Chen Shann-Ching, Murphy Robert F
Department of Biomedical Engineering and Center for Bioimage Informatics, Carnegie Mellon University, Pittsburgh, PA 15213, USA.
BMC Bioinformatics. 2006 Feb 23;7:90. doi: 10.1186/1471-2105-7-90.
Knowledge of the subcellular location of a protein is critical to understanding how that protein works in a cell. This location is frequently determined by the interpretation of fluorescence microscope images. In recent years, automated systems have been developed for consistent and objective interpretation of such images so that the protein pattern in a single cell can be assigned to a known location category. While these systems perform with nearly perfect accuracy for single cell images of all major subcellular structures, their ability to distinguish subpatterns of an organelle (such as two Golgi proteins) is not perfect. Our goal in the work described here was to improve the ability of an automated system to decide which of two similar patterns is present in a field of cells by considering more than one cell at a time. Since cells displaying the same location pattern are often clustered together, considering multiple cells may be expected to improve discrimination between similar patterns.
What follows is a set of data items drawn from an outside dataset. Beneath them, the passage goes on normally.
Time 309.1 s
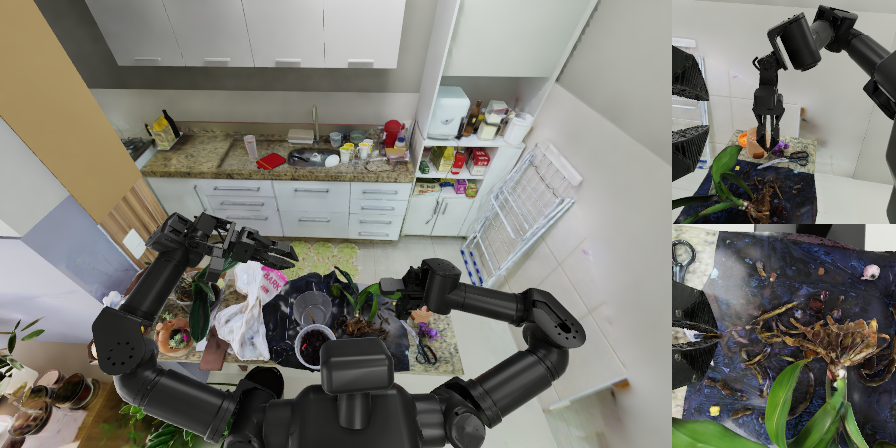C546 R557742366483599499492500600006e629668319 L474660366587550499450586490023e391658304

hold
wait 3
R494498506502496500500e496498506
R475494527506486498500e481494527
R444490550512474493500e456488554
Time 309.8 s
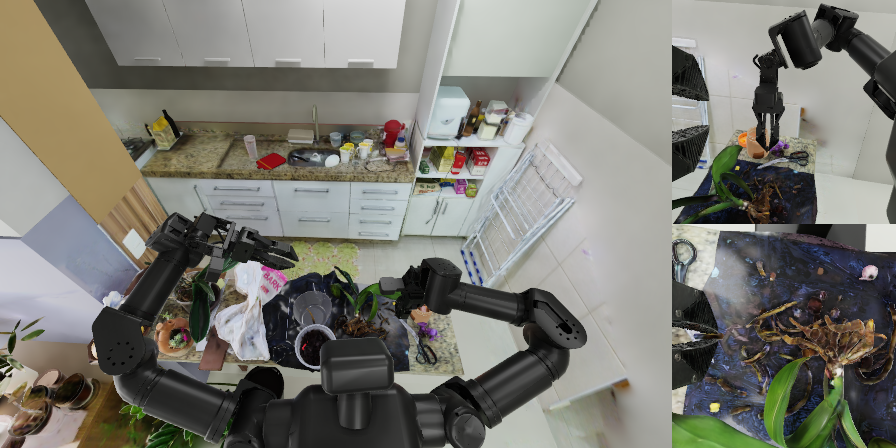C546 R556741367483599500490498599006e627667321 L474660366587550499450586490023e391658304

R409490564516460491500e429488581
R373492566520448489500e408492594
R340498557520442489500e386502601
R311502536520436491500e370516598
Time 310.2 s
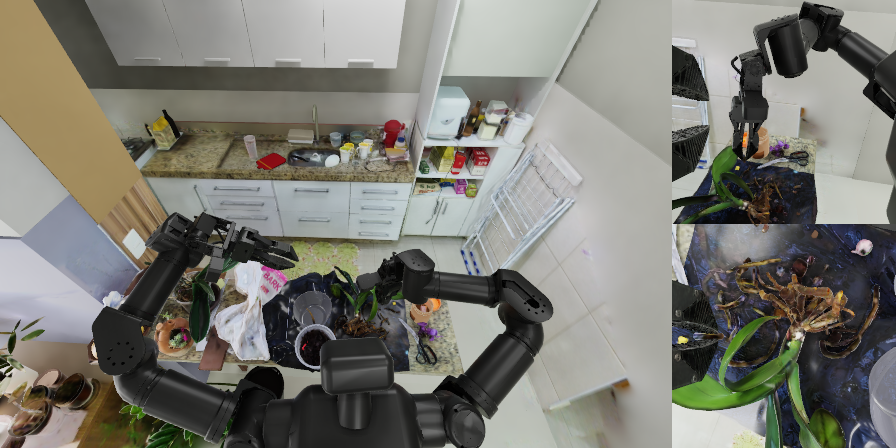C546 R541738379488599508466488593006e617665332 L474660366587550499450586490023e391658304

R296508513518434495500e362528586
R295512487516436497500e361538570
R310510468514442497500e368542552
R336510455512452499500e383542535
We describe how to take advantage of information on experimental conditions to construct a graphical representation for multiple cells in a field. Assuming that a field is composed of a small number of classes, the classification accuracy can be improved by allowing the computed probability of each pattern for each cell to be influenced by the probabilities of its neighboring cells in the model. We describe a novel way to allow this influence to occur, in which we adjust the prior probabilities of each class to reflect the patterns that are present. When this graphical model approach is used on synthetic multi-cell images in which the true class of each cell is known, we observe that the ability to distinguish similar classes is improved without suffering any degradation in ability to distinguish dissimilar classes. The computational complexity of the method is sufficiently low that improved assignments of classes can be obtained for fields of twelve cells in under 0.04 second on a 1600 megahertz processor.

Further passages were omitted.